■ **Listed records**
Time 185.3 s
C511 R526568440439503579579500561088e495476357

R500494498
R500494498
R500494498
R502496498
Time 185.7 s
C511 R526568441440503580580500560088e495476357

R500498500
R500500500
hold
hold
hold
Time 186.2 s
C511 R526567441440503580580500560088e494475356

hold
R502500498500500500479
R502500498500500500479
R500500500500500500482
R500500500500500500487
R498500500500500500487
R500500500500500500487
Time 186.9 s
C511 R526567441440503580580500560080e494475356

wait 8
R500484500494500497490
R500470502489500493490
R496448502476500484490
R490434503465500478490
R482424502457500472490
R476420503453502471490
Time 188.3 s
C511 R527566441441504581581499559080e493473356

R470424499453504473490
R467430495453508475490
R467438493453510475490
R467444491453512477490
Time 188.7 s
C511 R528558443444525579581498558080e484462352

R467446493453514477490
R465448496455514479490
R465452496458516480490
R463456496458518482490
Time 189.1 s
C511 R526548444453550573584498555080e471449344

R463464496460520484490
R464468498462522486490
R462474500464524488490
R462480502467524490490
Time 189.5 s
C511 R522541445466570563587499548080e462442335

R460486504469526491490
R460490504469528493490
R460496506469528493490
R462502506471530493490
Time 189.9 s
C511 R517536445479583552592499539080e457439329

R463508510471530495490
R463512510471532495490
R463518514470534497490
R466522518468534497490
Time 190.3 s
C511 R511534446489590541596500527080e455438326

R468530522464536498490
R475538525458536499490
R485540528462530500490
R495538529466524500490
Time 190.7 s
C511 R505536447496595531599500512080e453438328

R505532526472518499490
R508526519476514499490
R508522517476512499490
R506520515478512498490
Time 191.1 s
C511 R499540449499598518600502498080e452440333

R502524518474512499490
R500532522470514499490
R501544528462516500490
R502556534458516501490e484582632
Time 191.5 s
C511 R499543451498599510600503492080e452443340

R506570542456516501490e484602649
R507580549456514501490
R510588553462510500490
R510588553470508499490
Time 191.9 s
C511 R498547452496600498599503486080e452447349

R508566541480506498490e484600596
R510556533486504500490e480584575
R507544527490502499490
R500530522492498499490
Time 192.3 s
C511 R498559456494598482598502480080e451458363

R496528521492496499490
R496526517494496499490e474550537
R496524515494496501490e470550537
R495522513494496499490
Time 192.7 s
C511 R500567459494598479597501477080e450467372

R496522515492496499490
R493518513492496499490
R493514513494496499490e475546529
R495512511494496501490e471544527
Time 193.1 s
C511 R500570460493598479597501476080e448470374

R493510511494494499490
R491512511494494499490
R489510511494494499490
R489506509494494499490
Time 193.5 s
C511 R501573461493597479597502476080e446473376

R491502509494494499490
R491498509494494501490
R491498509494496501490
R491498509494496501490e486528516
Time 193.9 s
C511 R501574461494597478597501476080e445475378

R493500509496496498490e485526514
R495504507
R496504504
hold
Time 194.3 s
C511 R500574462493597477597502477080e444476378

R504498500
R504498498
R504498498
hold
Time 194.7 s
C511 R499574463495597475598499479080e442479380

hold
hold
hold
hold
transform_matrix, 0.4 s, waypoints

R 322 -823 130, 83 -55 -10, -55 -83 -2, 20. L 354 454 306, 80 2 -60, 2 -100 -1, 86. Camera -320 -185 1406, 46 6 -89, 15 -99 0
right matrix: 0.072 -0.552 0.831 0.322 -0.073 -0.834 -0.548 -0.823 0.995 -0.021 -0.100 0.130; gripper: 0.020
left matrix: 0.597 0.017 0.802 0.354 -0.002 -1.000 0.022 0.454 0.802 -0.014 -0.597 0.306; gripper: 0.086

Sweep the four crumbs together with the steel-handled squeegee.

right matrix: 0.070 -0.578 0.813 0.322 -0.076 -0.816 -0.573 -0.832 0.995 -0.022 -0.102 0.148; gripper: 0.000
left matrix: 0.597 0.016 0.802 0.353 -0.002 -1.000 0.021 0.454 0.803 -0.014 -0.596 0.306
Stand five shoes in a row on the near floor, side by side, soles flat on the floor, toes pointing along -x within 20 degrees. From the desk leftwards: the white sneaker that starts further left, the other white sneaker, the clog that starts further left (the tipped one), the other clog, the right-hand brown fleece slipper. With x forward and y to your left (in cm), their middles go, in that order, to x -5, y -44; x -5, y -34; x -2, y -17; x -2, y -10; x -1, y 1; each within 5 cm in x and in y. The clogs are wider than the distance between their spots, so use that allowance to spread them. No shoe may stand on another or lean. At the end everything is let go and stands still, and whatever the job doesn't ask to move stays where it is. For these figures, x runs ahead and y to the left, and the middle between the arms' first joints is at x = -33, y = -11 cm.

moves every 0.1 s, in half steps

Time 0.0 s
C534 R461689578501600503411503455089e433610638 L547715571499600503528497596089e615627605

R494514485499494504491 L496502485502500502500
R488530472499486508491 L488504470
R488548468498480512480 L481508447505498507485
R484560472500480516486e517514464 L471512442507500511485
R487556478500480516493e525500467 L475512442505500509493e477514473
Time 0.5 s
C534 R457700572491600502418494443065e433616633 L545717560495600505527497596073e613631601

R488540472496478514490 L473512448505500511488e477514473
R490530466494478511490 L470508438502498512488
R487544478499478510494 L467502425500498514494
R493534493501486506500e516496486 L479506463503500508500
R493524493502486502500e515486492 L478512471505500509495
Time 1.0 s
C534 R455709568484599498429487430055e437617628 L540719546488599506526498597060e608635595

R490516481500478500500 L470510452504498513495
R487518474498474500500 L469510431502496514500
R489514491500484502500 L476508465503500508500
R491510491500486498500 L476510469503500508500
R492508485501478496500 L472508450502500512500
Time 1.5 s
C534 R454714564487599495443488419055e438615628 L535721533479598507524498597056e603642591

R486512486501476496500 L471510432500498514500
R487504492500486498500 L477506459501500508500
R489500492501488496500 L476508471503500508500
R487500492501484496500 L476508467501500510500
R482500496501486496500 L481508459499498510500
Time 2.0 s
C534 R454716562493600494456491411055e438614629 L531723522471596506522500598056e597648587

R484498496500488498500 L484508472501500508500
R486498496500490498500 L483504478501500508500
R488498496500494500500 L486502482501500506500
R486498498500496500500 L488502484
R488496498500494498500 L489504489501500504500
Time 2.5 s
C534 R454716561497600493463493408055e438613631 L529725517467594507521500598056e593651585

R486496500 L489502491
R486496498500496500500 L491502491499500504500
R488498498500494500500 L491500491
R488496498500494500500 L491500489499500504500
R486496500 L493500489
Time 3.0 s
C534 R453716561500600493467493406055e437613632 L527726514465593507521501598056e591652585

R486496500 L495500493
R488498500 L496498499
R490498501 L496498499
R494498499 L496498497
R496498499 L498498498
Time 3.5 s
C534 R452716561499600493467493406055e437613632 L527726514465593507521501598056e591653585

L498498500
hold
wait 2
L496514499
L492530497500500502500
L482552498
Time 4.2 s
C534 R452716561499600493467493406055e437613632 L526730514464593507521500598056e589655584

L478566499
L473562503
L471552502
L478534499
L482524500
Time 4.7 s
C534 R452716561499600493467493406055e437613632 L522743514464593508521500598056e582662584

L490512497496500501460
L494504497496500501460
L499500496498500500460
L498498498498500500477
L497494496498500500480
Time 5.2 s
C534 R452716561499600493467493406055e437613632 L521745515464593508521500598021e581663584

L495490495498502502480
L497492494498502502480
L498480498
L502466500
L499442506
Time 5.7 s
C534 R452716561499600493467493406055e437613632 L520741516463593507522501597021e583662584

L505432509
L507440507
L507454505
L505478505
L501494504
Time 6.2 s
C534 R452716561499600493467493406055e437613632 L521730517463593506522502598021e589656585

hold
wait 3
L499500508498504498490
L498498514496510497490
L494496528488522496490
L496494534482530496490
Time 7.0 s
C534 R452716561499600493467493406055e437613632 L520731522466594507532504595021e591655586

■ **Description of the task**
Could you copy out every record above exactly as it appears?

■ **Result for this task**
Time 185.3 s
C511 R526568440439503579579500561088e495476357

R500494498
R500494498
R500494498
R502496498
Time 185.7 s
C511 R526568441440503580580500560088e495476357

R500498500
R500500500
hold
hold
hold
Time 186.2 s
C511 R526567441440503580580500560088e494475356

hold
R502500498500500500479
R502500498500500500479
R500500500500500500482
R500500500500500500487
R498500500500500500487
R500500500500500500487
Time 186.9 s
C511 R526567441440503580580500560080e494475356

wait 8
R500484500494500497490
R500470502489500493490
R496448502476500484490
R490434503465500478490
R482424502457500472490
R476420503453502471490
Time 188.3 s
C511 R527566441441504581581499559080e493473356

R470424499453504473490
R467430495453508475490
R467438493453510475490
R467444491453512477490
Time 188.7 s
C511 R528558443444525579581498558080e484462352

R467446493453514477490
R465448496455514479490
R465452496458516480490
R463456496458518482490
Time 189.1 s
C511 R526548444453550573584498555080e471449344

R463464496460520484490
R464468498462522486490
R462474500464524488490
R462480502467524490490
Time 189.5 s
C511 R522541445466570563587499548080e462442335

R460486504469526491490
R460490504469528493490
R460496506469528493490
R462502506471530493490
Time 189.9 s
C511 R517536445479583552592499539080e457439329

R463508510471530495490
R463512510471532495490
R463518514470534497490
R466522518468534497490
Time 190.3 s
C511 R511534446489590541596500527080e455438326

R468530522464536498490
R475538525458536499490
R485540528462530500490
R495538529466524500490
Time 190.7 s
C511 R505536447496595531599500512080e453438328

R505532526472518499490
R508526519476514499490
R508522517476512499490
R506520515478512498490
Time 191.1 s
C511 R499540449499598518600502498080e452440333

R502524518474512499490
R500532522470514499490
R501544528462516500490
R502556534458516501490e484582632
Time 191.5 s
C511 R499543451498599510600503492080e452443340

R506570542456516501490e484602649
R507580549456514501490
R510588553462510500490
R510588553470508499490
Time 191.9 s
C511 R498547452496600498599503486080e452447349

R508566541480506498490e484600596
R510556533486504500490e480584575
R507544527490502499490
R500530522492498499490
Time 192.3 s
C511 R498559456494598482598502480080e451458363

R496528521492496499490
R496526517494496499490e474550537
R496524515494496501490e470550537
R495522513494496499490
Time 192.7 s
C511 R500567459494598479597501477080e450467372

R496522515492496499490
R493518513492496499490
R493514513494496499490e475546529
R495512511494496501490e471544527
Time 193.1 s
C511 R500570460493598479597501476080e448470374

R493510511494494499490
R491512511494494499490
R489510511494494499490
R489506509494494499490
Time 193.5 s
C511 R501573461493597479597502476080e446473376

R491502509494494499490
R491498509494494501490
R491498509494496501490
R491498509494496501490e486528516
Time 193.9 s
C511 R501574461494597478597501476080e445475378

R493500509496496498490e485526514
R495504507
R496504504
hold
Time 194.3 s
C511 R500574462493597477597502477080e444476378

R504498500
R504498498
R504498498
hold
Time 194.7 s
C511 R499574463495597475598499479080e442479380

hold
hold
hold
hold
transform_matrix, 0.4 s, waypoints

R 322 -823 130, 83 -55 -10, -55 -83 -2, 20. L 354 454 306, 80 2 -60, 2 -100 -1, 86. Camera -320 -185 1406, 46 6 -89, 15 -99 0
right matrix: 0.072 -0.552 0.831 0.322 -0.073 -0.834 -0.548 -0.823 0.995 -0.021 -0.100 0.130; gripper: 0.020
left matrix: 0.597 0.017 0.802 0.354 -0.002 -1.000 0.022 0.454 0.802 -0.014 -0.597 0.306; gripper: 0.086

Sweep the four crumbs together with the steel-handled squeegee.

right matrix: 0.070 -0.578 0.813 0.322 -0.076 -0.816 -0.573 -0.832 0.995 -0.022 -0.102 0.148; gripper: 0.000
left matrix: 0.597 0.016 0.802 0.353 -0.002 -1.000 0.021 0.454 0.803 -0.014 -0.596 0.306
Stand five shoes in a row on the near floor, side by side, soles flat on the floor, toes pointing along -x within 20 degrees. From the desk leftwards: the white sneaker that starts further left, the other white sneaker, the clog that starts further left (the tipped one), the other clog, the right-hand brown fleece slipper. With x forward and y to your left (in cm), their middles go, in that order, to x -5, y -44; x -5, y -34; x -2, y -17; x -2, y -10; x -1, y 1; each within 5 cm in x and in y. The clogs are wider than the distance between their spots, so use that allowance to spread them. No shoe may stand on another or lean. At the end everything is let go and stands still, and whatever the job doesn't ask to move stays where it is. For these figures, x runs ahead and y to the left, and the middle between the arms' first joints is at x = -33, y = -11 cm.

moves every 0.1 s, in half steps

Time 0.0 s
C534 R461689578501600503411503455089e433610638 L547715571499600503528497596089e615627605

R494514485499494504491 L496502485502500502500
R488530472499486508491 L488504470
R488548468498480512480 L481508447505498507485
R484560472500480516486e517514464 L471512442507500511485
R487556478500480516493e525500467 L475512442505500509493e477514473
Time 0.5 s
C534 R457700572491600502418494443065e433616633 L545717560495600505527497596073e613631601

R488540472496478514490 L473512448505500511488e477514473
R490530466494478511490 L470508438502498512488
R487544478499478510494 L467502425500498514494
R493534493501486506500e516496486 L479506463503500508500
R493524493502486502500e515486492 L478512471505500509495
Time 1.0 s
C534 R455709568484599498429487430055e437617628 L540719546488599506526498597060e608635595

R490516481500478500500 L470510452504498513495
R487518474498474500500 L469510431502496514500
R489514491500484502500 L476508465503500508500
R491510491500486498500 L476510469503500508500
R492508485501478496500 L472508450502500512500
Time 1.5 s
C534 R454714564487599495443488419055e438615628 L535721533479598507524498597056e603642591

R486512486501476496500 L471510432500498514500
R487504492500486498500 L477506459501500508500
R489500492501488496500 L476508471503500508500
R487500492501484496500 L476508467501500510500
R482500496501486496500 L481508459499498510500
Time 2.0 s
C534 R454716562493600494456491411055e438614629 L531723522471596506522500598056e597648587

R484498496500488498500 L484508472501500508500
R486498496500490498500 L483504478501500508500
R488498496500494500500 L486502482501500506500
R486498498500496500500 L488502484
R488496498500494498500 L489504489501500504500
Time 2.5 s
C534 R454716561497600493463493408055e438613631 L529725517467594507521500598056e593651585

R486496500 L489502491
R486496498500496500500 L491502491499500504500
R488498498500494500500 L491500491
R488496498500494500500 L491500489499500504500
R486496500 L493500489
Time 3.0 s
C534 R453716561500600493467493406055e437613632 L527726514465593507521501598056e591652585

R486496500 L495500493
R488498500 L496498499
R490498501 L496498499
R494498499 L496498497
R496498499 L498498498
Time 3.5 s
C534 R452716561499600493467493406055e437613632 L527726514465593507521501598056e591653585

L498498500
hold
wait 2
L496514499
L492530497500500502500
L482552498
Time 4.2 s
C534 R452716561499600493467493406055e437613632 L526730514464593507521500598056e589655584

L478566499
L473562503
L471552502
L478534499
L482524500
Time 4.7 s
C534 R452716561499600493467493406055e437613632 L522743514464593508521500598056e582662584

L490512497496500501460
L494504497496500501460
L499500496498500500460
L498498498498500500477
L497494496498500500480
Time 5.2 s
C534 R452716561499600493467493406055e437613632 L521745515464593508521500598021e581663584

L495490495498502502480
L497492494498502502480
L498480498
L502466500
L499442506
Time 5.7 s
C534 R452716561499600493467493406055e437613632 L520741516463593507522501597021e583662584

L505432509
L507440507
L507454505
L505478505
L501494504
Time 6.2 s
C534 R452716561499600493467493406055e437613632 L521730517463593506522502598021e589656585

hold
wait 3
L499500508498504498490
L498498514496510497490
L494496528488522496490
L496494534482530496490
Time 7.0 s
C534 R452716561499600493467493406055e437613632 L520731522466594507532504595021e591655586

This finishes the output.